In WA State, the average income for families in the bottom 20% was $11,500. State and local taxes required 16.9% of their income. On average, across all states, families with the lowest incomes paid 11% for state and local taxes. At the other end of the income scale, families with incomes in the top 1%–average $1,131,500—needed 2.8% of that income to pay for state and local taxes. Across the country, families in the top 1% needed 5.6% of their incomes to pay state and local taxes. Because of our tax practices, we’ve earned the label “#1 of the Terrible Ten”—most regressive of all the states.

None of this is new news—it’s the situation we have been living with, and probably would go on living with, except the Supreme Court has ruled that we need to live up to our state Constitution in which we declare our commitment to providing every child in Washington State with a basic education.

In the upcoming legislative session, these fundamental contradictions in our state policies will come to a head. We can’t continue to tax the poor and shelter the rich while providing a basic education to all. Well, we can, if we cut all the things on the list named above.

Reckless endangerment?

Bill Stauffacher, the lobbyist for the Independent Insurance Agents and Brokers (IIABW), is ready to make those cuts. In a letter to members of the IIABW, Stauffacher explains that the lobby will face two big tax fights—an effort to increase the B&O tax rate on producer commissions, and an effort to create a state capital gains tax, which he argues, is the first step towards a state income tax.

Stauffacher writes, “IIABW-member agencies and producers who are concerned about their B&O taxes increasing or the possibility of a new state capital gains tax (yes, you read that correctly) should run right at the looming political hurricane with all the collective force and fury we can marshal. This requires a renewed commitment to supporting the Big I PAC, timely grassroots participation and support of IIABW’s lobbying efforts.”

The status quo that Stauffacher supports—that the Supreme Court objects to—is one the state has tried to address before. In the 1970’s, in Thurston County, Judge Robert Doran ruled that schools were too reliant on local levies for their funding, which led to inequities across districts. The Supreme Court agreed in 1978, and the Levy Lid Act was passed, allowing local levies to pay for no more than 10% of a district’s education. That was repealed, and replaced, and the allowable levy limit crept up towards 30%. Currently, local levies provide about 16% of school funding, and the state provides 66 % (Budget and Policy Center).

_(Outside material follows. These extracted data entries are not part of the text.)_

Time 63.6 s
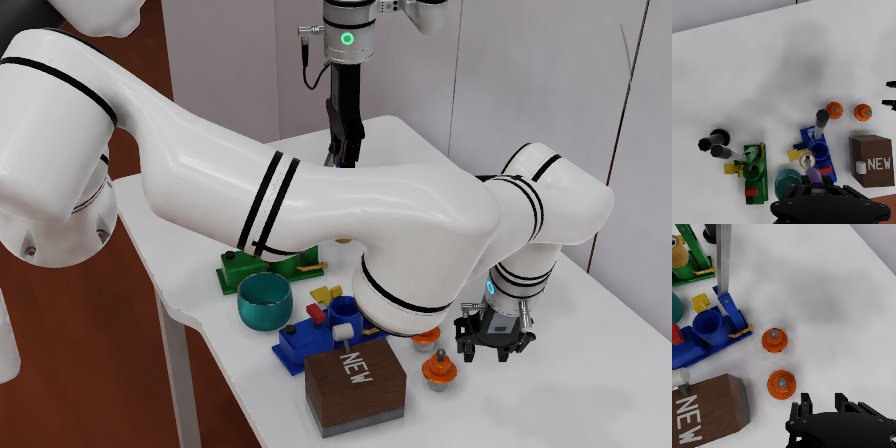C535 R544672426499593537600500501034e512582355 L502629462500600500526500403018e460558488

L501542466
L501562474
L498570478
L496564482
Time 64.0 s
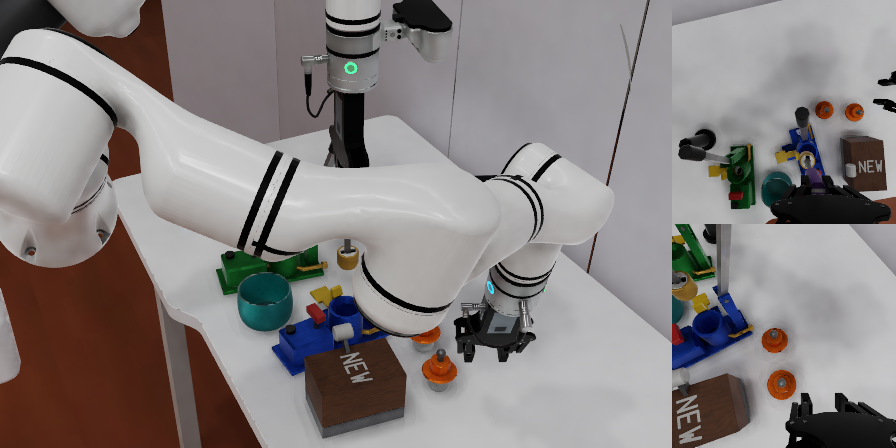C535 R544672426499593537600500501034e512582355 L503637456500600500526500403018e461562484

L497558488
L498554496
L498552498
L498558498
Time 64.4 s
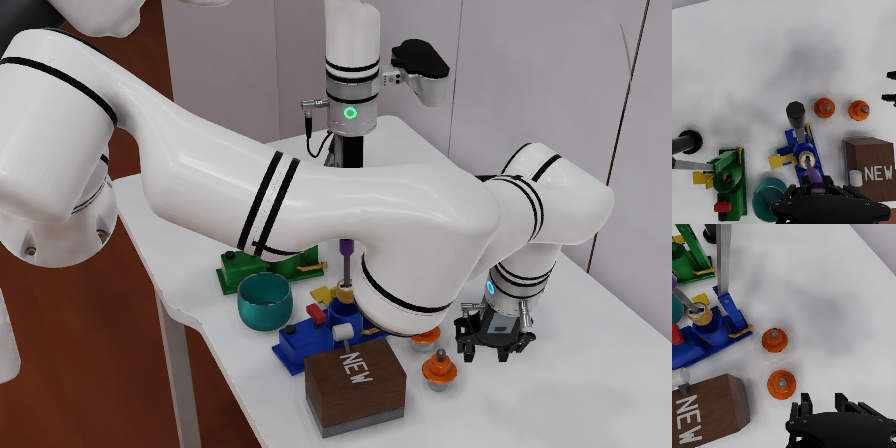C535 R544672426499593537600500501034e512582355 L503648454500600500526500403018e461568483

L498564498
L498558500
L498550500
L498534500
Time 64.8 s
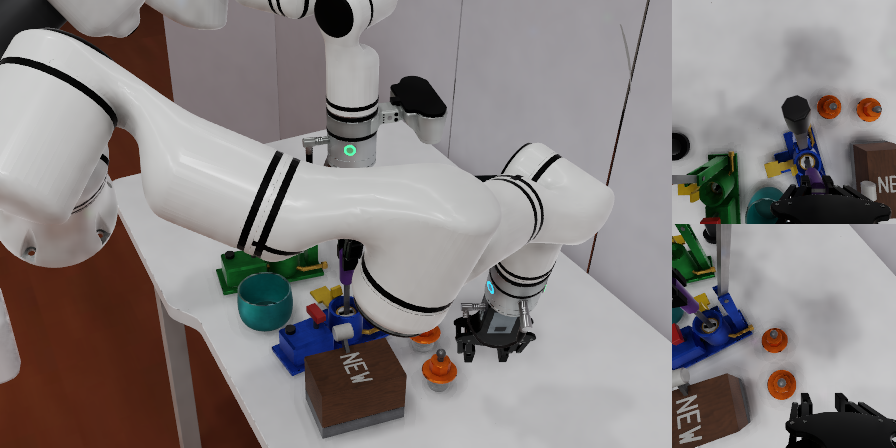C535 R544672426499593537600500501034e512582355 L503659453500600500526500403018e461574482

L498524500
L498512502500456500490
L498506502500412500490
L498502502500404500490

What this means is that schools are not equal. Opportunities for learning are not equal. Local levies in the Sumner School District in north Pierce County add $2578 per student per year to the district budget. Local levies in the Sunnyside School District in Yakima add $351 per student. What difference can $2227 per student per year make in a school, or in a district? That’s a $55,000 difference in each 25-student classroom, each year.

Bill Stauffacher and his PAC may win. Washington may continue to be a comfortable home for the wealthy, while at the same time taxing the poor and providing inadequate services. He’s organized, he’s focused, and he’s getting ready now. Are we?

Emily Lardner teaches at The Evergreen State College and co-directs The Washington Center for Improving Undergraduate Education, a public service of the college.